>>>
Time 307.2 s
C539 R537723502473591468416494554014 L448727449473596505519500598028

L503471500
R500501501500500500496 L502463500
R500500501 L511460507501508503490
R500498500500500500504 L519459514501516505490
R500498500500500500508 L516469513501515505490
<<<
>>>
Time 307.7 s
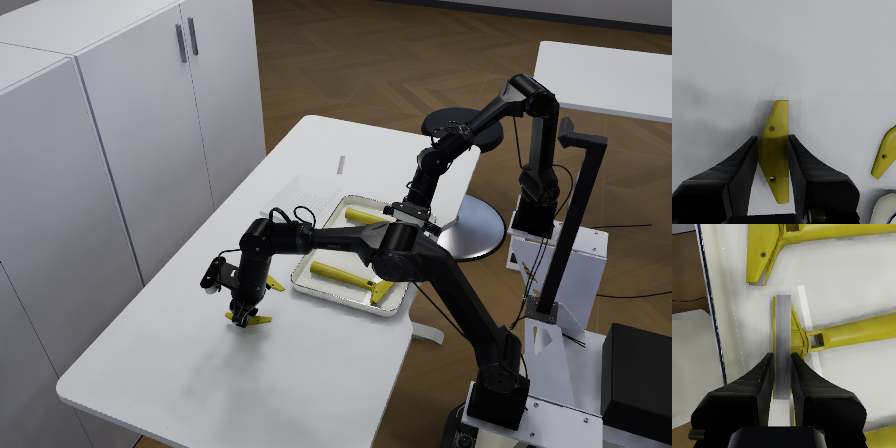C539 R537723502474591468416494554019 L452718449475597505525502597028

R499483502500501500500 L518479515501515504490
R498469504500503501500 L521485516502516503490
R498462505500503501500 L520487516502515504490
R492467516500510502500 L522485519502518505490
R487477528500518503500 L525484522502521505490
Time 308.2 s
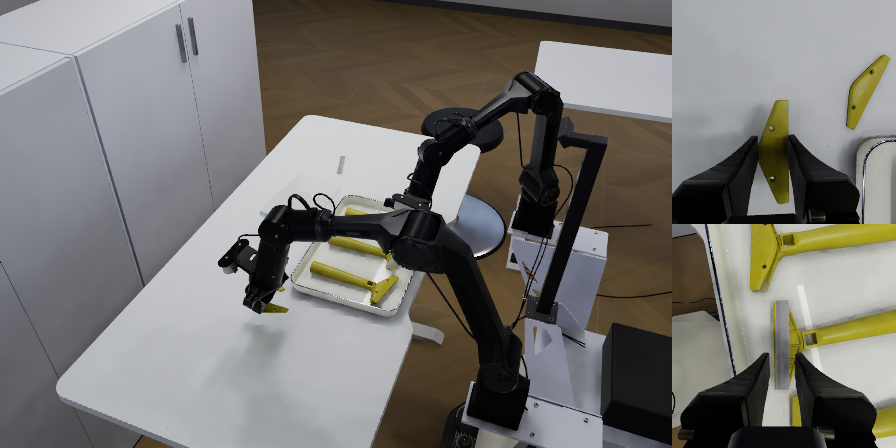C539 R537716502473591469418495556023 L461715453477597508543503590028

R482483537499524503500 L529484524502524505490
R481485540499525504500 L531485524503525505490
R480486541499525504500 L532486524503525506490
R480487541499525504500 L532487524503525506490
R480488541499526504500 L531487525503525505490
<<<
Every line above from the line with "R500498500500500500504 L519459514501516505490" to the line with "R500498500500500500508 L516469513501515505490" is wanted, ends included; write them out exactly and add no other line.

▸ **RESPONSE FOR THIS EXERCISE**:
R500498500500500500504 L519459514501516505490
R500498500500500500508 L516469513501515505490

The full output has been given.